FinOps Cost Management using Terraform Cloud Run Tasks

Narish Samplay
Google Cloud - Community
10 min readNov 14, 2023

Learn how to manage Google Cloud costs using a Terraform Cloud Custom Run Task to dynamically control infrastructure as code deployments.

Introduction

“FinOps is an evolving cloud financial management discipline and cultural practice that enables organizations to get maximum business value by helping engineering, finance, technology and business teams to collaborate on data-driven spending decisions.” — as per FinOps Foundation

Terraform Cloud infrastructure as code orchestration includes features such as Cost Estimation, Policy as Code and Run Tasks.

Terraform Cloud Run Tasks integrations can be found in the Terraform Registry. Run Tasks interact with Terraform Cloud run at specific points in the lifecycle, e.g. pre-plan, post-plan, and pre-apply. Run tasks have an enforcement level of advisory or mandatory set within the Terraform Cloud workspace. The Terraform run will stop the deployment if the Run Task returns a failed status and the enforcement level is set to mandatory.

Google Cloud Billing Budgets provides the ability to set up alerts and triggers, but these do not prevent further costs incurring once the allocated budget has been exceeded. To cap spending, preventative measures need to be implemented, such as Cloud Pub/Sub and Cloud Function integration. The diagram below shows an example of removing the billing account from the Google project. It is recommended this approach should only be used in non-production environments as this will result in a disruption to service, so a more sophisticated approach is needed by dynamically block new deployments.

Google Cloud Billing Budgets automation could add a key/value label such as ‘tfc-deploy’: ‘false’ to the Google Project. A Run Task can then evaluate The Google Project label during a Terraform run and block any further deployments.
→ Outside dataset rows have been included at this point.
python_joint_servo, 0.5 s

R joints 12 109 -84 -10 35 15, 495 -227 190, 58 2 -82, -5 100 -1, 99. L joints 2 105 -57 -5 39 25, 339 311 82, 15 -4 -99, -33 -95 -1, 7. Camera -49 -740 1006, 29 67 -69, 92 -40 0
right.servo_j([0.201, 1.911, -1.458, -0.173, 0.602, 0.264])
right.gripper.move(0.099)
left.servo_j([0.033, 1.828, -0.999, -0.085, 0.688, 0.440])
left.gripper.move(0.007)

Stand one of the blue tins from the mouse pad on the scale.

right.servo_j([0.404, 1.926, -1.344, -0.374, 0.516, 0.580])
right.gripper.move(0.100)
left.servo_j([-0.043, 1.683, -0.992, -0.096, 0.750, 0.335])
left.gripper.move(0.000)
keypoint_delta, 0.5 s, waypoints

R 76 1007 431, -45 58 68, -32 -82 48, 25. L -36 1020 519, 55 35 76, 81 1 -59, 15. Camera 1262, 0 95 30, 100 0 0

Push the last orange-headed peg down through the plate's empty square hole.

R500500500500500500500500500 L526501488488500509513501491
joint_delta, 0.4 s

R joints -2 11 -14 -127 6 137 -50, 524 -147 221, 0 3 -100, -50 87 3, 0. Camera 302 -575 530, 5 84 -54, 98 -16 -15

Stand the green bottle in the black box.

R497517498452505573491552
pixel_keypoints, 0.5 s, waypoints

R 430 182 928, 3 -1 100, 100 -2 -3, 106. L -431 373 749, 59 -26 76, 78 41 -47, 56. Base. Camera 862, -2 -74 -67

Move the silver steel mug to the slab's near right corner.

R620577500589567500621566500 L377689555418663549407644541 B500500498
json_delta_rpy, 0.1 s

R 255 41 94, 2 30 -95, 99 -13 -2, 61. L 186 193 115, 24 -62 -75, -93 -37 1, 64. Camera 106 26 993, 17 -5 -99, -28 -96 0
Finally, Terraform Ephemeral workspaces beta, launched recently, can automatically delete resources after a set period. It can then be used with the Run Task to optimize cloud consumption costs. This feature is ideal for developer sandboxes required for a fixed duration of time, which destroy automatically.

Architecture

In this blog you will create a custom Terraform Cloud Run Task for FinOps cost control. It has been developed using Google Cloud serverless resources and Python to implement the Run Task, scaling in / out automatically, and usage within the free tier results in minimal Google Cloud running costs. Alternatively, you can implement the Run Task on any architecture, such as Google Cloud Compute Engine, which provides a HTTPS endpoint but will incur higher running costs.

The Google Cloud resources used in the Run Task are:

  • API Gateway
  • Cloud Functions
  • Cloud Storage Bucket
  • Service Accounts
  • Workflows

The diagram below shows the Run Task workflow:

The sequence of events is as follows:

  1. Terraform Cloud sends a POST request to Google Cloud API Gateway in the ‘post-plan’ stage of the Terraform run
  2. API Gateway forwards the request header & payload to the Request Google Cloud Function
  3. Request Google Cloud Function performs the following tasks:
    - Validates the request and payload
    - Invokes the Google Cloud Workflow
    - Send HTTP 200 return code to Terraform Cloud
  4. Google Cloud Workflow performs the following tasks:
    - Triggers Process Google Cloud Function
    - Downloads the Terraform Plan JSON file
    - Parses the JSON file for Google Projects in the provider configuration blocks
    - Validate each Google Project and check the state of tfc-deploy label
    - Returns true or false result
    - Triggers Callback Google Cloud Function
    - Sends a PATCH request to Terraform Cloud with the result
  5. Terraform Cloud Run continues if status = passed and errors if status = failed

Google API Gateway / Cloud Functions

Google Cloud Functions triggered by HTTP authentication can be set to authenticated or unauthenticated invocations. If set to public unauthenticated access, this requires the Cloud Run Invoker role assigned to the allUsers principal and can be blocked by Google Organization policies. To overcome this restriction, the Google API Gateway can be deployed before the Google Cloud Function to forward public requests from Terraform Cloud to the Request Google Cloud Function and authenticate via the assigned Google Service Account principal.

Google Workflows

Google Workflows is a fully managed serverless resource that allows orchestration or services, it can hold state, retry, poll, or wait for up to a year. The workflow YAML file is used by the terraform template function, and the URL’s substituted with the deployment values. Steps are defined to execute the Google Cloud Function, passing inputs as required.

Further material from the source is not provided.